Garotas do ABC
por Marcelo Costa
Fotos: Lucas Barreto

maccosta@hotmail.com
27/08/2004

"Nasceu no subúrbio operário de um país subdesenvolvido. Apenas parte da massa de uma sociedade falida".
Subúrbio Operário, Garotos Podres, 1988.

A visão tensa e pessimista que o grupo punk Garotos Podres exibia de sua região natal, o Grande ABC paulista (Santo André, São Bernardo, São Caetano e Diadema), em 1988, ganha profundidade com o novo filme de Carlos Reichenbach, Garotas do ABC.
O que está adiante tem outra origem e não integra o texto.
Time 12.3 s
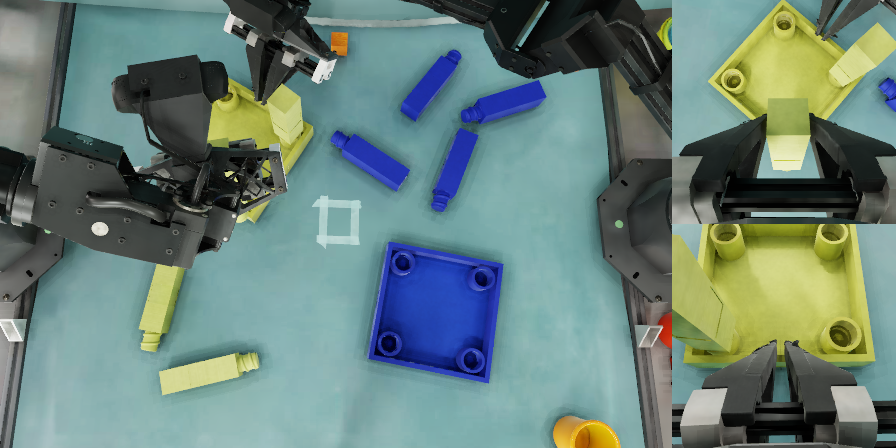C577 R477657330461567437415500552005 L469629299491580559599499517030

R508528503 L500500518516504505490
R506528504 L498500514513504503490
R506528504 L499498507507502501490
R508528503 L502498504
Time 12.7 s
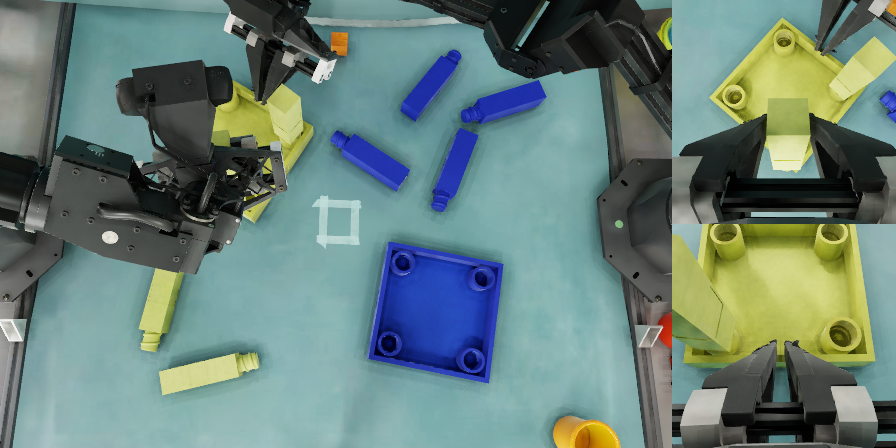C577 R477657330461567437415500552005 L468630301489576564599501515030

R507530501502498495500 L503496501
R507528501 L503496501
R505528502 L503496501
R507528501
Apesar de ser massa, de ser um subúrbio operário, de viver em uma sociedade fálida, as pessoas que vivem nesta região (assim como em qualquer outra deste Brasil tão surrado) são pessoas comuns como eu, você, a Prefeita de São Paulo e os moradores de rua. São pessoas que sonham, choram, dormem, acordam. Retratar este cotidiano poderia soar banal, mas Reichenbach soube contar o óbvio sem apelar para obviedades.
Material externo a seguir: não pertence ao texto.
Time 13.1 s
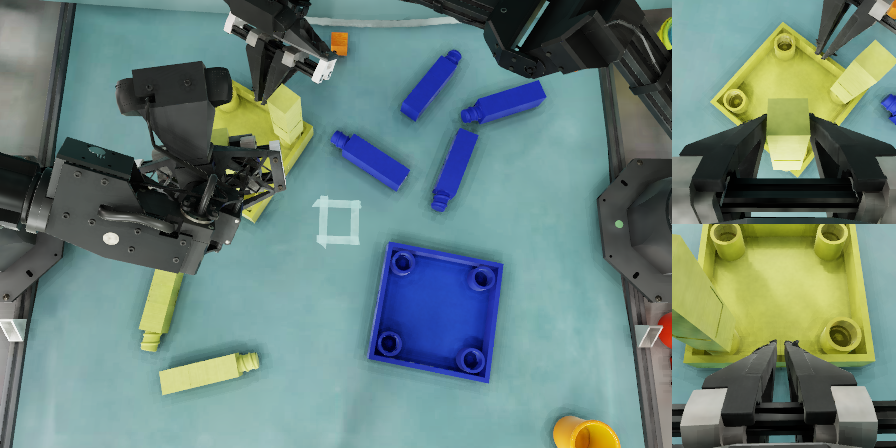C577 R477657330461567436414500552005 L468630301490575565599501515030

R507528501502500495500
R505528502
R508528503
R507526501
Aurêlia (Michelle Valle) é uma operária de uma empresa de tecelagem. Seu pai é das antigas: não gosta que ela chegue tarde e acredita que o ato da refeição é sagrado. Suas amigas são, quase todas, do trabalho. Aurêlia sonha com o cantor Sam Ray (uma invenção à la Marvin Gaye) e com os músculos de Schwarzenegger. E com o namorado, Fábio (Fernando Pavão). É neste romance que o filme divide seu foco. De um lado temos a garota negra, operária. Do outro, o rapaz branco, forte e com pensamentos fascistas. É do embate entre estas duas histórias que Garotas do ABC se torna grandioso.
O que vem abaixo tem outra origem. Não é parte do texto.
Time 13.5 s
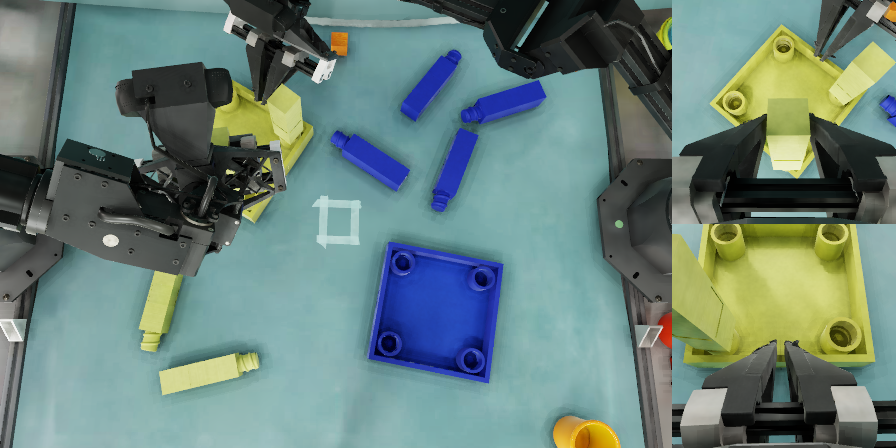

A bela morena namora o rapaz branco sem que o pai saiba. O rapaz branco é piada em seu circulo de amigos por "gastar tempo" com uma garota negra. O fascismo surge na tela na pele de Salesiano (o excelente Selton Mello), um cara que, se pudesse, expulsaria nordestinos e negros de sua região. O perigo de assunto tão delicado (que poderia descambar para a apologia) é tratado com o máximo de cuidado por Reichenbach. O release entregue a imprensa deveria acompanhar o convite do cinema, para melhor esclarecimento, mas mesmo assim, o que se vê a tela é o exemplo da barbárie que move pequenos núcleos da sociedade.

No exato momento em que São Paulo passa por um escândalo sem precedentes com a morte de diversos moradores de rua, assassinados durante a noite, Garotas do ABC se mostra urgente. É o filme certo, no momento certo. Discute o preconceito e a intolerância de forma racional, sem apelar para discursos demagogos. Desmonta o fascismo e o integralismo mostrando na tela um País de mestiços. Com muito orgulho. Reichenbach procura mostrar que existe beleza (e amizade) em um mundo de jovens operárias tentando viver com dignidade em meio à violência da periferia. Para isso, o cineasta une o pessoal ao social, o amor com a política, a amizade com a dominação. Cabeças que sonham, cabeças que pensam e cabeças que rolam. Tudo dentro de um excelente filme.